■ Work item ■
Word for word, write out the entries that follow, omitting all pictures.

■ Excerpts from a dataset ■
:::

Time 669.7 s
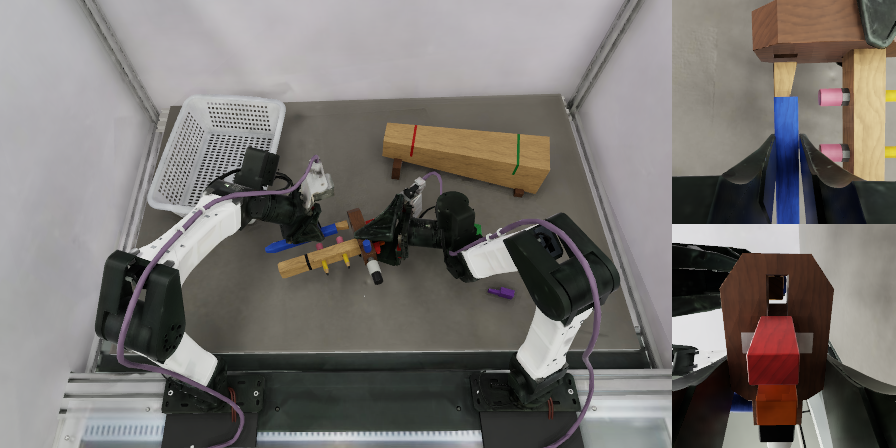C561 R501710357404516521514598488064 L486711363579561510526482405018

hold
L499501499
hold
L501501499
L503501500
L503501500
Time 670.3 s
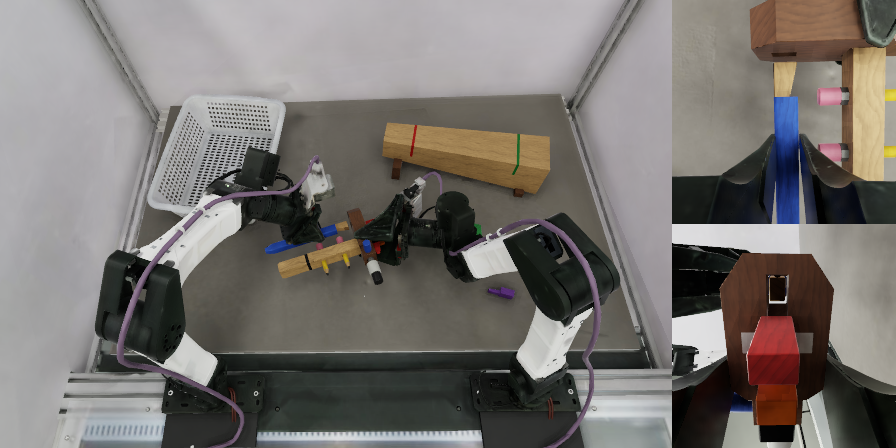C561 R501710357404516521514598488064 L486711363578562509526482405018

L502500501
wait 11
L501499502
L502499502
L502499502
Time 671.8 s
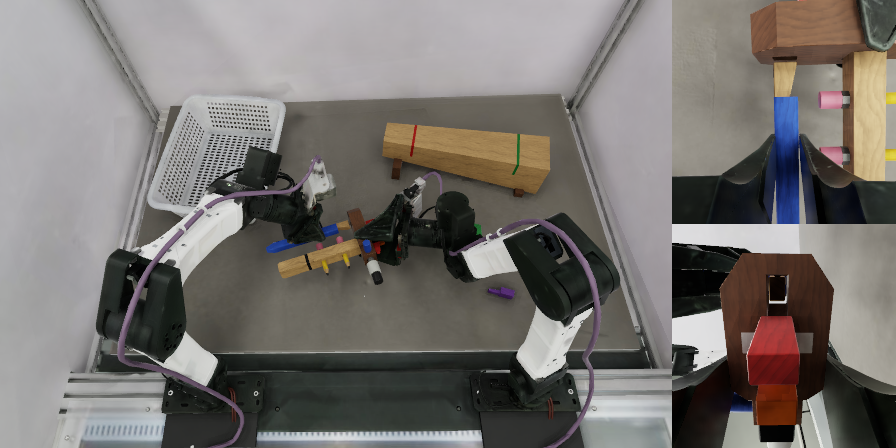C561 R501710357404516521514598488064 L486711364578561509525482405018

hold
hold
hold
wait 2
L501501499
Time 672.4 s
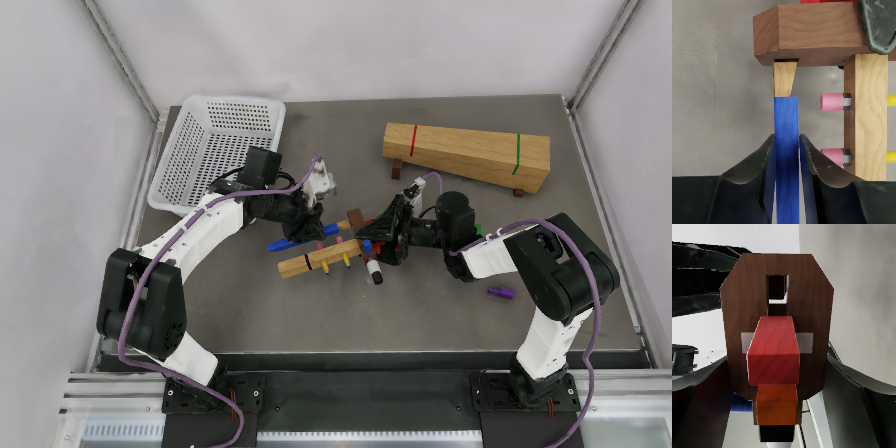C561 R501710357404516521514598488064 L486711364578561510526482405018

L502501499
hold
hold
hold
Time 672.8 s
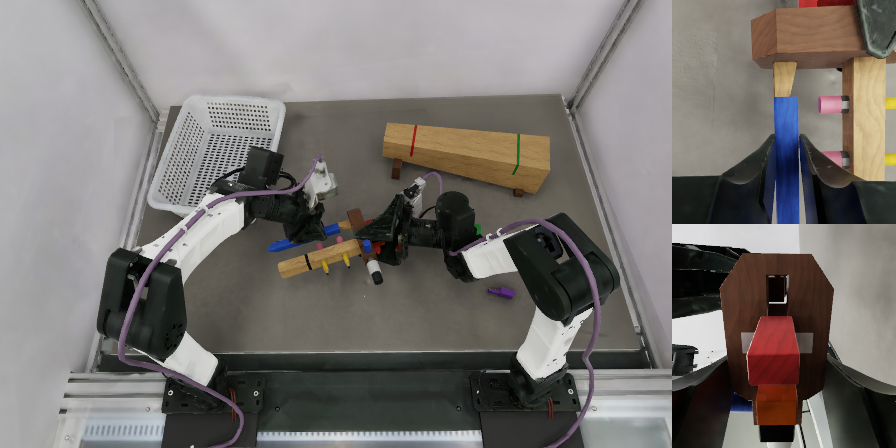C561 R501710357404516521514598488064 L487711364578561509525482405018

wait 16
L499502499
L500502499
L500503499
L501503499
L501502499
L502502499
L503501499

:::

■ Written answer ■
Time 669.7 s
C561 R501710357404516521514598488064 L486711363579561510526482405018

hold
L499501499
hold
L501501499
L503501500
L503501500
Time 670.3 s
C561 R501710357404516521514598488064 L486711363578562509526482405018

L502500501
wait 11
L501499502
L502499502
L502499502
Time 671.8 s
C561 R501710357404516521514598488064 L486711364578561509525482405018

hold
hold
hold
wait 2
L501501499
Time 672.4 s
C561 R501710357404516521514598488064 L486711364578561510526482405018

L502501499
hold
hold
hold
Time 672.8 s
C561 R501710357404516521514598488064 L487711364578561509525482405018

wait 16
L499502499
L500502499
L500503499
L501503499
L501502499
L502502499
L503501499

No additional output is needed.